みらくらぱーく!の結束が更に強固になり数日後、今日は3月1日。スクールアイドルクラブの部室には、みらくらぱーく!の二人を除いた4人が既に集まっていた。

 

梢「じゃあ、あのふたりは生徒会室に呼び出し中、と」

 

さやか「はい……」

 

綴理「なにしたの」

 

花帆「屋上からバレンタインチョコをばらまいたんです。ぶわーって!」

 

綴理「行かなきゃ!!」

 

さやか「もう無いですよ。みんな来た人が喜んで持っていっちゃったみたいなので。
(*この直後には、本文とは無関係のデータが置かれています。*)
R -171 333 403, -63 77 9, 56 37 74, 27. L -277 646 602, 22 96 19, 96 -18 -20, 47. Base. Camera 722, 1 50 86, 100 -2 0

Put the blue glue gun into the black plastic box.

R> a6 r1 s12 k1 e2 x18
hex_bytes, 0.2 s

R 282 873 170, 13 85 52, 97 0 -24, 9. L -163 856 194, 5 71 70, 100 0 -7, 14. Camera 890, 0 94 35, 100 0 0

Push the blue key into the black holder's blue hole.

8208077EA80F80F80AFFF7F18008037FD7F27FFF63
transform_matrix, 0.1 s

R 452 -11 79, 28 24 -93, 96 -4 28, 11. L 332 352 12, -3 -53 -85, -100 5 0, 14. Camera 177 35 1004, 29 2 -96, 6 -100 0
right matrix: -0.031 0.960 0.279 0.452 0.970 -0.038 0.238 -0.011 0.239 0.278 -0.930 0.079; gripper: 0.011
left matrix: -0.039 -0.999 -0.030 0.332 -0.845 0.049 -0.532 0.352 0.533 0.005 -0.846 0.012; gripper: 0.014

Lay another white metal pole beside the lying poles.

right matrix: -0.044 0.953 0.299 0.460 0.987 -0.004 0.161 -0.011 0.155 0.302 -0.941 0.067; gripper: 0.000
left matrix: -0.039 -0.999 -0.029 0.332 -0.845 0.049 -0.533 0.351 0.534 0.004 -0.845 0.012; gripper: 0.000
特に男子生徒が血眼になって拾っていたと聞きました……」

 

梢「まったく……うちの男子は………」

 

すると、部室のドアが開いた。

 

慈「ごめーん! 遅れちったー!!」

 

瑠璃乃「ソーリー!!」

 

綴理「チョコだ」

 

瑠璃乃「お、そうだそうだ、どぞどぞ皆さん。さっき来れなかった子にはひとりひとり配ってるの。ハッピーバレンタイーン!」

 

瑠璃乃と慈がチョコレートをみんなに配っていく。

 

梢「はあ…………慈。瑠璃乃さん」

 

慈・瑠璃乃「「?」」

 

梢「遅刻の謝罪は受け取ったけれど、生徒会室に呼び出されるほど周囲に迷惑をかけたことの方が問題よ」

 

慈・瑠璃乃「「ごめんなさーい」」

 

花帆「迷惑どころかみんな喜んでた気も……」

 

梢「花帆?」

 

花帆「な、なんでもないです!!」

 

花帆は慌てて首を振る。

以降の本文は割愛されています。